Не выдержав, женщина зарыдала навзрыд, ноги ее подогнулись, и, ища опору, она, не отдавая себе отчета, повисла на груди Андрея, обильно орошая его доспехи горькими слезами и царапая лицо о сталь. Не чинясь, Андрей одной рукой обнял женщину, не давая ей упасть, а второй стал гладить по голове, шепча ей на ухо ободряющие слова. Но продолжалось это недолго. Товарки по несчастью подхватили вдову и увели за палисад.
К Андрею подошла Анна и, взглянув ему в глаза, тихо спросила:
– Это правда? Все то, что ты сейчас говорил про Боба?
– Да.
– Господи. Бедный ты мой, что же ты пережил…
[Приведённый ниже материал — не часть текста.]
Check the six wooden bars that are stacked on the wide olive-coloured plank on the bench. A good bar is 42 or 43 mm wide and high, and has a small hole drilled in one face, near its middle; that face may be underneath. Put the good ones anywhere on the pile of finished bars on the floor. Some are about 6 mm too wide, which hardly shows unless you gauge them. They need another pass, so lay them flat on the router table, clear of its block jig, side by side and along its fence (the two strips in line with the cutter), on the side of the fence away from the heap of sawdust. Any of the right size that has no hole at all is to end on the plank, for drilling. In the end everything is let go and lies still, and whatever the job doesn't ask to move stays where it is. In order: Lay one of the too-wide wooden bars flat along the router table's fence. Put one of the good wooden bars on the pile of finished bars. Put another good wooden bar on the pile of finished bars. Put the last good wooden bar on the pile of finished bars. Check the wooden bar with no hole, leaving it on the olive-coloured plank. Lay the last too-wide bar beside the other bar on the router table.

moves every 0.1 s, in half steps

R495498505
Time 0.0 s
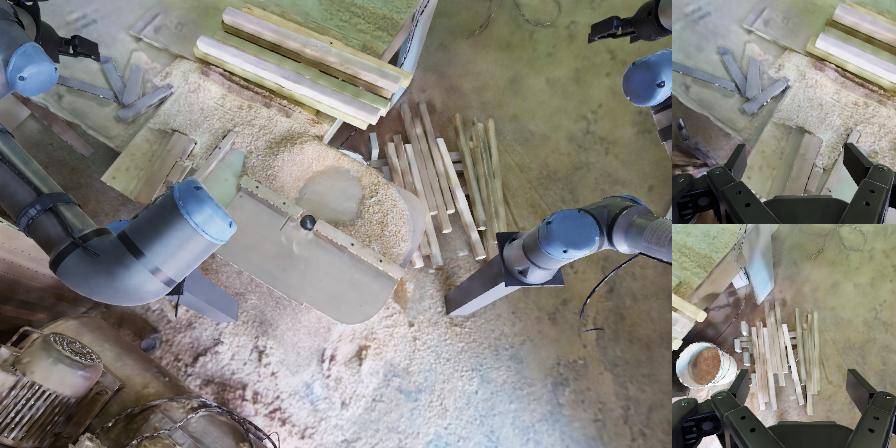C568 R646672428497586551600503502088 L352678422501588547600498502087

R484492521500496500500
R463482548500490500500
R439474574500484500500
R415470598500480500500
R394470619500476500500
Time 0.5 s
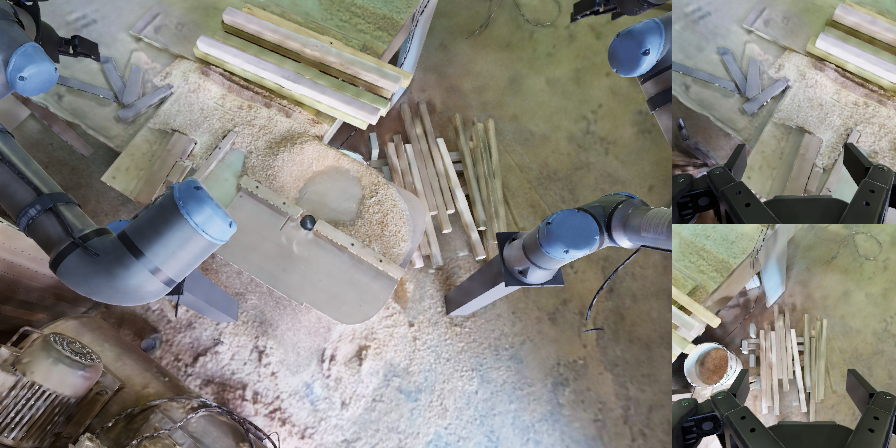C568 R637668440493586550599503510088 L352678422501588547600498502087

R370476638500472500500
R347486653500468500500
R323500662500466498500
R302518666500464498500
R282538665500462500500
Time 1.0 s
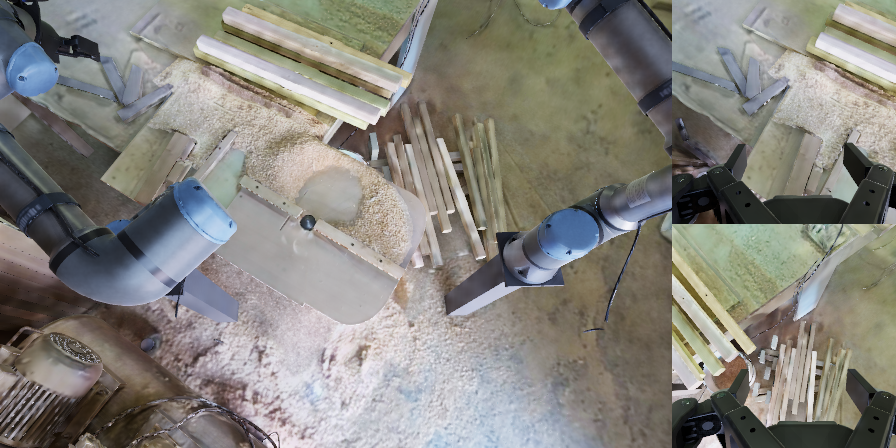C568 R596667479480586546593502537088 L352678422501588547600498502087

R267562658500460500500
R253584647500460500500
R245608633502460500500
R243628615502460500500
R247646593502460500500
Она приблизилась к мужу и вновь прижалась к его груди. Они так и стояли втроем – муж, жена и их младенец, – не замечая ничего вокруг. Остальные предпочли не мешать им и молча направились к воротам. Вскоре они уже были одни.
* * *
Нравы Средневековья просты, жизнь сурова, тяжела и коротка, а смерть всегда где-то рядом. Вот только недавно они искренне скорбели по павшим, а спустя всего лишь час столь же искренне веселились на славном пиру, на подворье сэра Андрэ, за большими общими столами. Мужчины и женщины, воины и крестьяне сидели вперемешку и предавались пьянящему веселью застолья. И то, что видел Андрей, переполняло его сердце радостью. Воины по статусу стоят выше мастеровых, мастеровые выше крестьян, но за этими столами они сидели все вместе, без какого-либо порядка и абсолютно не чинясь. Сейчас перед ним предстала одна общая семья – именно такие они ему и были нужны. Потому что там, куда он собирался их повести, их ожидала только опасность, и только сообща они могли там выстоять.